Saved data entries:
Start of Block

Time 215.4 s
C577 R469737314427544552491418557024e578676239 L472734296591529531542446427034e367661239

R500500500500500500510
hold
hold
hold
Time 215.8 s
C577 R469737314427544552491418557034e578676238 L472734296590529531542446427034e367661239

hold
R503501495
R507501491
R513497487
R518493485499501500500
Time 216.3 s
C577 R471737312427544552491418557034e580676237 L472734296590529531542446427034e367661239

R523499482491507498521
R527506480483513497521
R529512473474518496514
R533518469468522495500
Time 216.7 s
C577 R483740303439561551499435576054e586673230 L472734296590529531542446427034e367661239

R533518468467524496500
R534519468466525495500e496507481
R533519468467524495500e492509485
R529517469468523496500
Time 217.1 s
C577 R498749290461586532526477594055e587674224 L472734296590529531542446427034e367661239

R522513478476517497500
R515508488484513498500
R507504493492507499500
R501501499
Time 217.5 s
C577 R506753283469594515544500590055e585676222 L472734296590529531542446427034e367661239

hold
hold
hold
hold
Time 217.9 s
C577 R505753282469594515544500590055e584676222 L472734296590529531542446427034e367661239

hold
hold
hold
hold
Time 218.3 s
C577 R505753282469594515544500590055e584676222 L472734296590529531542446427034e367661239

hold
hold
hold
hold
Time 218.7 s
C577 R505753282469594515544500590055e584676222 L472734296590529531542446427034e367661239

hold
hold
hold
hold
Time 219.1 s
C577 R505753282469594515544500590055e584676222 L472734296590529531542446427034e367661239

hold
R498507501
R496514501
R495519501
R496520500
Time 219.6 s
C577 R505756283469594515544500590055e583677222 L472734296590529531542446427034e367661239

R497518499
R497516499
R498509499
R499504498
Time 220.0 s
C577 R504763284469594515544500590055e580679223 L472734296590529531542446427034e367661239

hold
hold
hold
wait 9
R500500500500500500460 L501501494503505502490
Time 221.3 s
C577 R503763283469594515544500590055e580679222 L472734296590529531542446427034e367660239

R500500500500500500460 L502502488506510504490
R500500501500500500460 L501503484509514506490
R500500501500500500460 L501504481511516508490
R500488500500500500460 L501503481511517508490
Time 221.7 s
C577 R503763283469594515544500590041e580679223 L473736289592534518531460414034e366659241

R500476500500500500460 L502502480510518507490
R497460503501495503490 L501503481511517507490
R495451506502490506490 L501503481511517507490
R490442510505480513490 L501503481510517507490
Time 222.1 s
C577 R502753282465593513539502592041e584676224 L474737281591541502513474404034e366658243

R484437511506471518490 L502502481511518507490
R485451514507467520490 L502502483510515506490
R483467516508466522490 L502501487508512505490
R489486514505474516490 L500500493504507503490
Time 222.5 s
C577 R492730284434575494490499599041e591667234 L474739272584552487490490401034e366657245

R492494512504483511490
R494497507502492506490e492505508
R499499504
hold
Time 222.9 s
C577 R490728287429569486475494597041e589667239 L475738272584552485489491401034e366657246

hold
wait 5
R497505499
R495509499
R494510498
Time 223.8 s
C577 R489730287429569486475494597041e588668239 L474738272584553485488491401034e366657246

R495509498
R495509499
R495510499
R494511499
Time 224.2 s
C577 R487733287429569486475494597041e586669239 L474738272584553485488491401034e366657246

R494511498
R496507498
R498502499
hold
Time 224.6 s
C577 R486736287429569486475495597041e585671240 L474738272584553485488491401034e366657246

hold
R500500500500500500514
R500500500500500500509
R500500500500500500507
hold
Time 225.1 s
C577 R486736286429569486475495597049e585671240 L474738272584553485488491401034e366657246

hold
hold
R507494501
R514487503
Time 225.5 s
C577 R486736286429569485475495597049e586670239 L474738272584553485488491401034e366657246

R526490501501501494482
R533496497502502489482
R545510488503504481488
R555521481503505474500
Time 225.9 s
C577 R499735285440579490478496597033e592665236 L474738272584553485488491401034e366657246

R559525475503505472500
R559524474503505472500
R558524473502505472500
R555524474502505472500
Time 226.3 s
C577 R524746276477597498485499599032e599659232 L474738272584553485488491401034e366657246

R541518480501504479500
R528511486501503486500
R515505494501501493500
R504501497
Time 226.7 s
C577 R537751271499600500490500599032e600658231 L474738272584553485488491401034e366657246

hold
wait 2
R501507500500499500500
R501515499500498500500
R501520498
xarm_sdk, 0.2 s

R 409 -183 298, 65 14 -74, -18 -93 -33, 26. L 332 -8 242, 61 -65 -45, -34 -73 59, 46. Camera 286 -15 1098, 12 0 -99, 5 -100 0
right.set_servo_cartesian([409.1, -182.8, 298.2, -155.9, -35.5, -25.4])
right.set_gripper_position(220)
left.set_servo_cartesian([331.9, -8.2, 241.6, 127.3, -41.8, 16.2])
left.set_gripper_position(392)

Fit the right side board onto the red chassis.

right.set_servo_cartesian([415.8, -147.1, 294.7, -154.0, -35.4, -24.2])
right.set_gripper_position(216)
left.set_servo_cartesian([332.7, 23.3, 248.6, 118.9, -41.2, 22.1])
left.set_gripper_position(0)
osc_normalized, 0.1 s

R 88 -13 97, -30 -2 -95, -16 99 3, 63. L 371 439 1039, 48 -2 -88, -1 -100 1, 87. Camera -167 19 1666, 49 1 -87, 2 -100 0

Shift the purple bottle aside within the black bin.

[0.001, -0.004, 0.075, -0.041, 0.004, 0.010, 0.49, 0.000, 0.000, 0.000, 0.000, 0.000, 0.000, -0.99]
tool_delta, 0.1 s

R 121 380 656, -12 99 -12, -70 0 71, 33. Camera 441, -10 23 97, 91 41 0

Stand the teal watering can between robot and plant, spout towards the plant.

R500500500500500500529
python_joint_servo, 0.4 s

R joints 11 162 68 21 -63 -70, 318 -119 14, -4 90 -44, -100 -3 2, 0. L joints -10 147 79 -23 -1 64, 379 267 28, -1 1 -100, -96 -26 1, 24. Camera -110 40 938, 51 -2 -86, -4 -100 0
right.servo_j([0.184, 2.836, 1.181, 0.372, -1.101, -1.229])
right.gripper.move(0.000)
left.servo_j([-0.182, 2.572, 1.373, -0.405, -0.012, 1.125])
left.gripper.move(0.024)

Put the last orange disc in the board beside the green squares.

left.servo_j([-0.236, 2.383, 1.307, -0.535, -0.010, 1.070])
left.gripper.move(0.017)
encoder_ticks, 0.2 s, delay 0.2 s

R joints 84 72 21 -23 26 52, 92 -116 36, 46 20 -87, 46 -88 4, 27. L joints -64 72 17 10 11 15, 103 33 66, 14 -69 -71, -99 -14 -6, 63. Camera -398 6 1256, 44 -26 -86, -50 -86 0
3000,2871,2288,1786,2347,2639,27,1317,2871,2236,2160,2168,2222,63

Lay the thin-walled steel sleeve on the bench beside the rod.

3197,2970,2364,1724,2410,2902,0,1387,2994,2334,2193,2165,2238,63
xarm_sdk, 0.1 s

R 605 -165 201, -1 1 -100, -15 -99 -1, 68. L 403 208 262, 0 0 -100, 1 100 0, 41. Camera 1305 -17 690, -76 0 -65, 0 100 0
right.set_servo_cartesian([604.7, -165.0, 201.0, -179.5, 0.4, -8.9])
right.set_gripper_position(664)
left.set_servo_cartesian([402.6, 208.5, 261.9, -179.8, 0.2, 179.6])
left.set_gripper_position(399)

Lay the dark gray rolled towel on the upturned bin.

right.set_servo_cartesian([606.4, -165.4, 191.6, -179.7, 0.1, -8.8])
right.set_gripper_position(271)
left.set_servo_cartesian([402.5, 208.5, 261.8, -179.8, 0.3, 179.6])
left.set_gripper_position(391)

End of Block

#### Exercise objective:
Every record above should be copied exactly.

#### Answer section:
Time 215.4 s
C577 R469737314427544552491418557024e578676239 L472734296591529531542446427034e367661239

R500500500500500500510
hold
hold
hold
Time 215.8 s
C577 R469737314427544552491418557034e578676238 L472734296590529531542446427034e367661239

hold
R503501495
R507501491
R513497487
R518493485499501500500
Time 216.3 s
C577 R471737312427544552491418557034e580676237 L472734296590529531542446427034e367661239

R523499482491507498521
R527506480483513497521
R529512473474518496514
R533518469468522495500
Time 216.7 s
C577 R483740303439561551499435576054e586673230 L472734296590529531542446427034e367661239

R533518468467524496500
R534519468466525495500e496507481
R533519468467524495500e492509485
R529517469468523496500
Time 217.1 s
C577 R498749290461586532526477594055e587674224 L472734296590529531542446427034e367661239

R522513478476517497500
R515508488484513498500
R507504493492507499500
R501501499
Time 217.5 s
C577 R506753283469594515544500590055e585676222 L472734296590529531542446427034e367661239

hold
hold
hold
hold
Time 217.9 s
C577 R505753282469594515544500590055e584676222 L472734296590529531542446427034e367661239

hold
hold
hold
hold
Time 218.3 s
C577 R505753282469594515544500590055e584676222 L472734296590529531542446427034e367661239

hold
hold
hold
hold
Time 218.7 s
C577 R505753282469594515544500590055e584676222 L472734296590529531542446427034e367661239

hold
hold
hold
hold
Time 219.1 s
C577 R505753282469594515544500590055e584676222 L472734296590529531542446427034e367661239

hold
R498507501
R496514501
R495519501
R496520500
Time 219.6 s
C577 R505756283469594515544500590055e583677222 L472734296590529531542446427034e367661239

R497518499
R497516499
R498509499
R499504498
Time 220.0 s
C577 R504763284469594515544500590055e580679223 L472734296590529531542446427034e367661239

hold
hold
hold
wait 9
R500500500500500500460 L501501494503505502490
Time 221.3 s
C577 R503763283469594515544500590055e580679222 L472734296590529531542446427034e367660239

R500500500500500500460 L502502488506510504490
R500500501500500500460 L501503484509514506490
R500500501500500500460 L501504481511516508490
R500488500500500500460 L501503481511517508490
Time 221.7 s
C577 R503763283469594515544500590041e580679223 L473736289592534518531460414034e366659241

R500476500500500500460 L502502480510518507490
R497460503501495503490 L501503481511517507490
R495451506502490506490 L501503481511517507490
R490442510505480513490 L501503481510517507490
Time 222.1 s
C577 R502753282465593513539502592041e584676224 L474737281591541502513474404034e366658243

R484437511506471518490 L502502481511518507490
R485451514507467520490 L502502483510515506490
R483467516508466522490 L502501487508512505490
R489486514505474516490 L500500493504507503490
Time 222.5 s
C577 R492730284434575494490499599041e591667234 L474739272584552487490490401034e366657245

R492494512504483511490
R494497507502492506490e492505508
R499499504
hold
Time 222.9 s
C577 R490728287429569486475494597041e589667239 L475738272584552485489491401034e366657246

hold
wait 5
R497505499
R495509499
R494510498
Time 223.8 s
C577 R489730287429569486475494597041e588668239 L474738272584553485488491401034e366657246

R495509498
R495509499
R495510499
R494511499
Time 224.2 s
C577 R487733287429569486475494597041e586669239 L474738272584553485488491401034e366657246

R494511498
R496507498
R498502499
hold
Time 224.6 s
C577 R486736287429569486475495597041e585671240 L474738272584553485488491401034e366657246

hold
R500500500500500500514
R500500500500500500509
R500500500500500500507
hold
Time 225.1 s
C577 R486736286429569486475495597049e585671240 L474738272584553485488491401034e366657246

hold
hold
R507494501
R514487503
Time 225.5 s
C577 R486736286429569485475495597049e586670239 L474738272584553485488491401034e366657246

R526490501501501494482
R533496497502502489482
R545510488503504481488
R555521481503505474500
Time 225.9 s
C577 R499735285440579490478496597033e592665236 L474738272584553485488491401034e366657246

R559525475503505472500
R559524474503505472500
R558524473502505472500
R555524474502505472500
Time 226.3 s
C577 R524746276477597498485499599032e599659232 L474738272584553485488491401034e366657246

R541518480501504479500
R528511486501503486500
R515505494501501493500
R504501497
Time 226.7 s
C577 R537751271499600500490500599032e600658231 L474738272584553485488491401034e366657246

hold
wait 2
R501507500500499500500
R501515499500498500500
R501520498
xarm_sdk, 0.2 s

R 409 -183 298, 65 14 -74, -18 -93 -33, 26. L 332 -8 242, 61 -65 -45, -34 -73 59, 46. Camera 286 -15 1098, 12 0 -99, 5 -100 0
right.set_servo_cartesian([409.1, -182.8, 298.2, -155.9, -35.5, -25.4])
right.set_gripper_position(220)
left.set_servo_cartesian([331.9, -8.2, 241.6, 127.3, -41.8, 16.2])
left.set_gripper_position(392)

Fit the right side board onto the red chassis.

right.set_servo_cartesian([415.8, -147.1, 294.7, -154.0, -35.4, -24.2])
right.set_gripper_position(216)
left.set_servo_cartesian([332.7, 23.3, 248.6, 118.9, -41.2, 22.1])
left.set_gripper_position(0)
osc_normalized, 0.1 s

R 88 -13 97, -30 -2 -95, -16 99 3, 63. L 371 439 1039, 48 -2 -88, -1 -100 1, 87. Camera -167 19 1666, 49 1 -87, 2 -100 0

Shift the purple bottle aside within the black bin.

[0.001, -0.004, 0.075, -0.041, 0.004, 0.010, 0.49, 0.000, 0.000, 0.000, 0.000, 0.000, 0.000, -0.99]
tool_delta, 0.1 s

R 121 380 656, -12 99 -12, -70 0 71, 33. Camera 441, -10 23 97, 91 41 0

Stand the teal watering can between robot and plant, spout towards the plant.

R500500500500500500529
python_joint_servo, 0.4 s

R joints 11 162 68 21 -63 -70, 318 -119 14, -4 90 -44, -100 -3 2, 0. L joints -10 147 79 -23 -1 64, 379 267 28, -1 1 -100, -96 -26 1, 24. Camera -110 40 938, 51 -2 -86, -4 -100 0
right.servo_j([0.184, 2.836, 1.181, 0.372, -1.101, -1.229])
right.gripper.move(0.000)
left.servo_j([-0.182, 2.572, 1.373, -0.405, -0.012, 1.125])
left.gripper.move(0.024)

Put the last orange disc in the board beside the green squares.

left.servo_j([-0.236, 2.383, 1.307, -0.535, -0.010, 1.070])
left.gripper.move(0.017)
encoder_ticks, 0.2 s, delay 0.2 s

R joints 84 72 21 -23 26 52, 92 -116 36, 46 20 -87, 46 -88 4, 27. L joints -64 72 17 10 11 15, 103 33 66, 14 -69 -71, -99 -14 -6, 63. Camera -398 6 1256, 44 -26 -86, -50 -86 0
3000,2871,2288,1786,2347,2639,27,1317,2871,2236,2160,2168,2222,63

Lay the thin-walled steel sleeve on the bench beside the rod.

3197,2970,2364,1724,2410,2902,0,1387,2994,2334,2193,2165,2238,63
xarm_sdk, 0.1 s

R 605 -165 201, -1 1 -100, -15 -99 -1, 68. L 403 208 262, 0 0 -100, 1 100 0, 41. Camera 1305 -17 690, -76 0 -65, 0 100 0
right.set_servo_cartesian([604.7, -165.0, 201.0, -179.5, 0.4, -8.9])
right.set_gripper_position(664)
left.set_servo_cartesian([402.6, 208.5, 261.9, -179.8, 0.2, 179.6])
left.set_gripper_position(399)

Lay the dark gray rolled towel on the upturned bin.

right.set_servo_cartesian([606.4, -165.4, 191.6, -179.7, 0.1, -8.8])
right.set_gripper_position(271)
left.set_servo_cartesian([402.5, 208.5, 261.8, -179.8, 0.3, 179.6])
left.set_gripper_position(391)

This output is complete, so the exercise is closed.